Procédure devant la cour :

Par une requête, enregistrée le 29 octobre 2015,...

Vu la procédure suivante :

Procédure contentieuse antérieure :

La société anonyme (SA) Oréas, la société à responsabilité limitée (SARL) Oreas Oléron et M. C...ont demandé au tribunal administratif de Poitiers d'annuler l'arrêté du 15 octobre 2012 par lequel le maire de Saint-Trojan-les-Bains a, au nom de l'Etat, mis en demeure la société Oréas Oléron d'interrompre les travaux réalisés sur la parcelle cadastrée section A n° 1440 au 46 avenue des Bouillats.

Par un jugement n° 1300583 du 31 août 2015, le tribunal administratif de Poitiers a rejeté leur demande.

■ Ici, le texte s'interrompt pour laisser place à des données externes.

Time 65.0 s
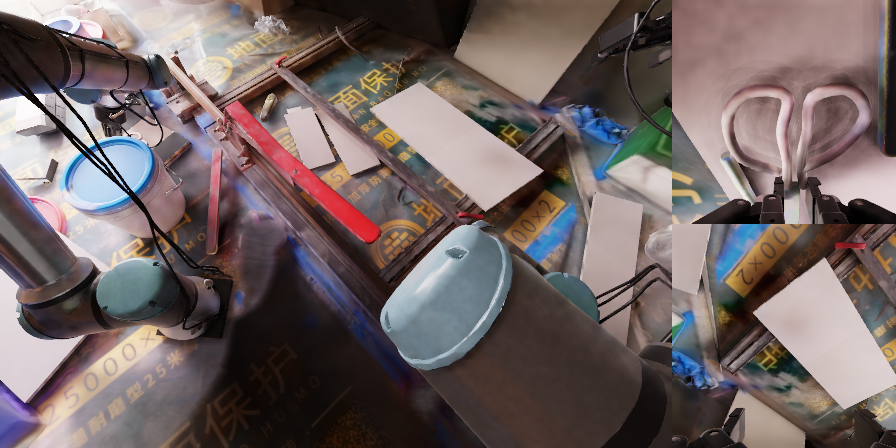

Procédure devant la cour :

Par une requête, enregistrée le 29 octobre 2015, la société par actions simplifiée (SAS) Oreas, la société à responsabilité limitée (SARL) Oreas Oléron et M. A...C..., représentés par MeB..., demandent à la cour :

1°) d'annuler ce jugement n° 1300583 du tribunal administratif du Poitiers du 31 août 2015 ;

2°) d'annuler l'arrêté municipal du 15 octobre 2012 ;

3°) de mettre à la charge de l'Etat la somme de 3 000 euros au titre des dispositions de l'article L. 761-1 du code de justice administrative.

Ils soutiennent que :

- l'arrêté en litige est illégal en raison du fait qu'il a été notifié à la SARL Oréas Oléron alors qu'il aurait dû l'être à M.C..., seul bénéficiaire du permis de construire délivré en 2008 ;

- la procédure contradictoire prévue à l'article 24 de la loi du 12 avril 2000 n'a pas été respectée préalablement à l'intervention de l'arrêté en litige ; c'est à tort que le tribunal administratif a jugé qu'il n'existait pas de circonstances de fait ou de droit nouvelles qui auraient justifié l'organisation d'une nouvelle procédure contradictoire entre la première mise en demeure d'interrompre les travaux décidée le 4 septembre 2012 et l'arrêté en litige du 15 octobre 2012 ; en effet, entre ces deux décisions, M. C...avait adressé au maire un courrier valant recours administratif qui a conduit au retrait du premier arrêté municipal et qui constituait ainsi une circonstance nouvelle ;

- l'arrêté en litige est insuffisamment motivé en fait car il n'explique pas en quoi les travaux réalisés par la SARL Oréas Oléron ne pouvaient être pris en compte concernant la caducité du permis de construire délivré en 2008 ;

- c'est à tort que les premiers juges ont estimé que ce permis était devenu caduc dès lors que la commune ne démontre pas que les travaux autorisés ont été interrompus pendant plus d'un an ; il est au contraire justifié que les travaux portant sur la construction des lots n° 4 et 5 ont commencé à l'été 2009 et se sont poursuivis jusqu'aux mois de juin et de juillet 2012 ; par leur importance, ils ne constituaient pas de simples travaux préparatoires ne faisant pas obstacle à la caducité du permis de construire.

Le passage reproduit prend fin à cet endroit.